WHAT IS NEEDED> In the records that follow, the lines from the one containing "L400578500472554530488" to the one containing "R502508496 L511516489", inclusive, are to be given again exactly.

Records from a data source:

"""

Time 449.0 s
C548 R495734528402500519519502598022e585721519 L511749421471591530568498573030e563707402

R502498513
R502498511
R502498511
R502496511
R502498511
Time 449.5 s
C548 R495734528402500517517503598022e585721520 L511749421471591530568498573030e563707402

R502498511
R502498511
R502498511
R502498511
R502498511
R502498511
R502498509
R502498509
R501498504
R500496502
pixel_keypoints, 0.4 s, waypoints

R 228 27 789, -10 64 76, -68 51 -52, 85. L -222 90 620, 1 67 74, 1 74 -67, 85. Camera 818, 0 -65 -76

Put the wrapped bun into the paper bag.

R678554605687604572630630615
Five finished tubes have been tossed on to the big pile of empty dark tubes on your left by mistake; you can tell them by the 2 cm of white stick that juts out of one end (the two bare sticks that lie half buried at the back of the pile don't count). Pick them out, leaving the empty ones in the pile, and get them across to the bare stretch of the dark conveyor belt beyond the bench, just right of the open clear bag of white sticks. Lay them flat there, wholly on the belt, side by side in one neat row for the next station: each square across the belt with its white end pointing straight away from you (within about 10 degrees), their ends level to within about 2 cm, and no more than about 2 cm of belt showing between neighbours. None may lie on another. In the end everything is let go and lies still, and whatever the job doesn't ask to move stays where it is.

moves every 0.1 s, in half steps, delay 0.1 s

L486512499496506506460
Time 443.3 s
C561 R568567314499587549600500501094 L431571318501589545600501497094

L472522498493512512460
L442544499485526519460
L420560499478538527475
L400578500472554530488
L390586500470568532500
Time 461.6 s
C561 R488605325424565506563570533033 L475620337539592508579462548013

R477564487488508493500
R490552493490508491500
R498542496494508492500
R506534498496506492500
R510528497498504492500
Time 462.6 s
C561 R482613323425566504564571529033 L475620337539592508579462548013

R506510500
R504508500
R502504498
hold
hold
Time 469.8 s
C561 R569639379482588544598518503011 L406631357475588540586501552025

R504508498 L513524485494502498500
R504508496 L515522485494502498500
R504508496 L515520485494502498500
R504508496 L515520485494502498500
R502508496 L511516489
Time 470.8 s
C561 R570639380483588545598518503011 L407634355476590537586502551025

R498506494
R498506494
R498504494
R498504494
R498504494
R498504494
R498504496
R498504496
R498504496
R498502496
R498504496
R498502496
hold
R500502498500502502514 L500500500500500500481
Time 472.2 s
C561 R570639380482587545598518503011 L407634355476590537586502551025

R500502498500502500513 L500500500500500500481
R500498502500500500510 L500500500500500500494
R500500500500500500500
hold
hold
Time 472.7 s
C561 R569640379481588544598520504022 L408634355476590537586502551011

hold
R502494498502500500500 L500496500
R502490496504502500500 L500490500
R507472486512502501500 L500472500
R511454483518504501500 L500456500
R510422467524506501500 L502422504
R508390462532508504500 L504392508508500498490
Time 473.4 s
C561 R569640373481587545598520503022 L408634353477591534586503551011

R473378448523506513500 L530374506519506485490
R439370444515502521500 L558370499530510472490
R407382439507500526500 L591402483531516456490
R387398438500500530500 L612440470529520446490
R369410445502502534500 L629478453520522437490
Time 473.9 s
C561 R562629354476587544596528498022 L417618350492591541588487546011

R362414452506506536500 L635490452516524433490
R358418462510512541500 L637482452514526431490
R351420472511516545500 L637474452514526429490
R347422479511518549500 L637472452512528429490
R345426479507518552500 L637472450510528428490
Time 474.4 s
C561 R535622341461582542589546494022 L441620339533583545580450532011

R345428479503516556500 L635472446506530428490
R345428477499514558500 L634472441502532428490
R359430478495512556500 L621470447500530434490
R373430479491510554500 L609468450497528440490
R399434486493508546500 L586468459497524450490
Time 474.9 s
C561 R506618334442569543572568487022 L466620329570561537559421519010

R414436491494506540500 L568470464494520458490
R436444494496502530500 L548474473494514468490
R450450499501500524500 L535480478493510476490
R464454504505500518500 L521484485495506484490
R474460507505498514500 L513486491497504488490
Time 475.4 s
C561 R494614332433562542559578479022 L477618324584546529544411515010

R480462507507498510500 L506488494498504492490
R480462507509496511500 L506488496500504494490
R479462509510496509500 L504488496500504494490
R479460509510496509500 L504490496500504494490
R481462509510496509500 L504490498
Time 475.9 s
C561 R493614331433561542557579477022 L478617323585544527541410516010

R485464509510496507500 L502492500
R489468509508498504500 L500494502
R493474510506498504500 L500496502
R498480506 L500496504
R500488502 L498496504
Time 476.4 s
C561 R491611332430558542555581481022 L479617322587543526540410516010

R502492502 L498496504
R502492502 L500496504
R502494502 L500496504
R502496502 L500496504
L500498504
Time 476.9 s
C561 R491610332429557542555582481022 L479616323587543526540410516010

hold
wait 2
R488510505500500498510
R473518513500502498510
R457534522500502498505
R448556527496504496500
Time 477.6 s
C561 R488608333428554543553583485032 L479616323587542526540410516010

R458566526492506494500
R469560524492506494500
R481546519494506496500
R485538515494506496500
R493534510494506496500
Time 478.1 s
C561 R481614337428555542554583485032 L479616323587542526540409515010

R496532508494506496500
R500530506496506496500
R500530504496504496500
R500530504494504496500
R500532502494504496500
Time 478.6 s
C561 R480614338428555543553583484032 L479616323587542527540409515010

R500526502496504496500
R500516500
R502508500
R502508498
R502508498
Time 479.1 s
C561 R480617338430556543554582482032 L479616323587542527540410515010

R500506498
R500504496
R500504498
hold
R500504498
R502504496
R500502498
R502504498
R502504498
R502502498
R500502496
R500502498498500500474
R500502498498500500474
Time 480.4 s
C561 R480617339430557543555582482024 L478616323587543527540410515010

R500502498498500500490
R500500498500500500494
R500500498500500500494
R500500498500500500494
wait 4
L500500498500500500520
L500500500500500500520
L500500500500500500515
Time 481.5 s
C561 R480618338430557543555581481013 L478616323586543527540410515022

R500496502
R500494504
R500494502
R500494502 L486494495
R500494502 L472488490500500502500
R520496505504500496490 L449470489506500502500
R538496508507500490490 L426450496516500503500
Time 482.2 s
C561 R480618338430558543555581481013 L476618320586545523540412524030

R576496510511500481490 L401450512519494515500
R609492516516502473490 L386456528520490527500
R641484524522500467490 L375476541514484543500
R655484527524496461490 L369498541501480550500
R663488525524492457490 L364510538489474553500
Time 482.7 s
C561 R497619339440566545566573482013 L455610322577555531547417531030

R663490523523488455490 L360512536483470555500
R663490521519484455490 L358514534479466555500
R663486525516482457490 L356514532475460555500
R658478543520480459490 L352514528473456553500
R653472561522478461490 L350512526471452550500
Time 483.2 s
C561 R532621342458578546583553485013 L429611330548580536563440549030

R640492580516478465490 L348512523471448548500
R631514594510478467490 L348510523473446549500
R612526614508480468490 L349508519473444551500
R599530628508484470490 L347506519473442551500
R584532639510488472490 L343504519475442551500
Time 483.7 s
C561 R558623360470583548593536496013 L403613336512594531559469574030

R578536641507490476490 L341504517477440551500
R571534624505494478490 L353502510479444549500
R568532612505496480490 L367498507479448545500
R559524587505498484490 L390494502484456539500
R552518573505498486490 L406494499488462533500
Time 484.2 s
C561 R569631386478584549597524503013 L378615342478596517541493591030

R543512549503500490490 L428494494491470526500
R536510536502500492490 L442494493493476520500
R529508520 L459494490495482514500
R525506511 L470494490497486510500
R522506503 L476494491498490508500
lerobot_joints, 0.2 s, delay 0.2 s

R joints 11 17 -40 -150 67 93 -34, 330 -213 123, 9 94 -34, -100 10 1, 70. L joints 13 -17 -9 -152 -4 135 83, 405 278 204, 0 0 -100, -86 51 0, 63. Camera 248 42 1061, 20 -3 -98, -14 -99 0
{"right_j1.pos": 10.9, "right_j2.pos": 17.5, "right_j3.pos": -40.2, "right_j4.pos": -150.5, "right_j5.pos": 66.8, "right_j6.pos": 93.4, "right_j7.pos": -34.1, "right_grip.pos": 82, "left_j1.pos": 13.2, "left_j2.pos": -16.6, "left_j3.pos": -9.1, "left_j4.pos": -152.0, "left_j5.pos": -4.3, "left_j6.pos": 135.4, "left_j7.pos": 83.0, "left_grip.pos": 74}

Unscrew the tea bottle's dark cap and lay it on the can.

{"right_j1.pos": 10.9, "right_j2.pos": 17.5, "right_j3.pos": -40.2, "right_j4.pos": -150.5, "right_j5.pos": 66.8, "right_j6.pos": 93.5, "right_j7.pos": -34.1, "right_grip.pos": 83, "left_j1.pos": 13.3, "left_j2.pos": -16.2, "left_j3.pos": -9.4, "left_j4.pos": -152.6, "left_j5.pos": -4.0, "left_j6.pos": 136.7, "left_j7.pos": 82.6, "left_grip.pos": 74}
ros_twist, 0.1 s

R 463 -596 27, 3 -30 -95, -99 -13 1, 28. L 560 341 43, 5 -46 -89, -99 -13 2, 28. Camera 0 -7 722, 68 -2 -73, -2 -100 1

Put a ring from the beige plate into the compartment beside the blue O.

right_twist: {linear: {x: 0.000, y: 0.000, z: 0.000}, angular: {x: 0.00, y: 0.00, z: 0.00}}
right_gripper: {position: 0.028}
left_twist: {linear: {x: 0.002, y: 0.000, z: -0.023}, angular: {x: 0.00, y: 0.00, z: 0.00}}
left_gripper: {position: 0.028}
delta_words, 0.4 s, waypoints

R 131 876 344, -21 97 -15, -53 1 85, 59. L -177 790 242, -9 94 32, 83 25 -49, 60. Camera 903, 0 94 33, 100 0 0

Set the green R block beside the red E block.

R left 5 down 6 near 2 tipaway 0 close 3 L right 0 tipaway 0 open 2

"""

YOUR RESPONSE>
L400578500472554530488
L390586500470568532500
Time 461.6 s
C561 R488605325424565506563570533033 L475620337539592508579462548013

R477564487488508493500
R490552493490508491500
R498542496494508492500
R506534498496506492500
R510528497498504492500
Time 462.6 s
C561 R482613323425566504564571529033 L475620337539592508579462548013

R506510500
R504508500
R502504498
hold
hold
Time 469.8 s
C561 R569639379482588544598518503011 L406631357475588540586501552025

R504508498 L513524485494502498500
R504508496 L515522485494502498500
R504508496 L515520485494502498500
R504508496 L515520485494502498500
R502508496 L511516489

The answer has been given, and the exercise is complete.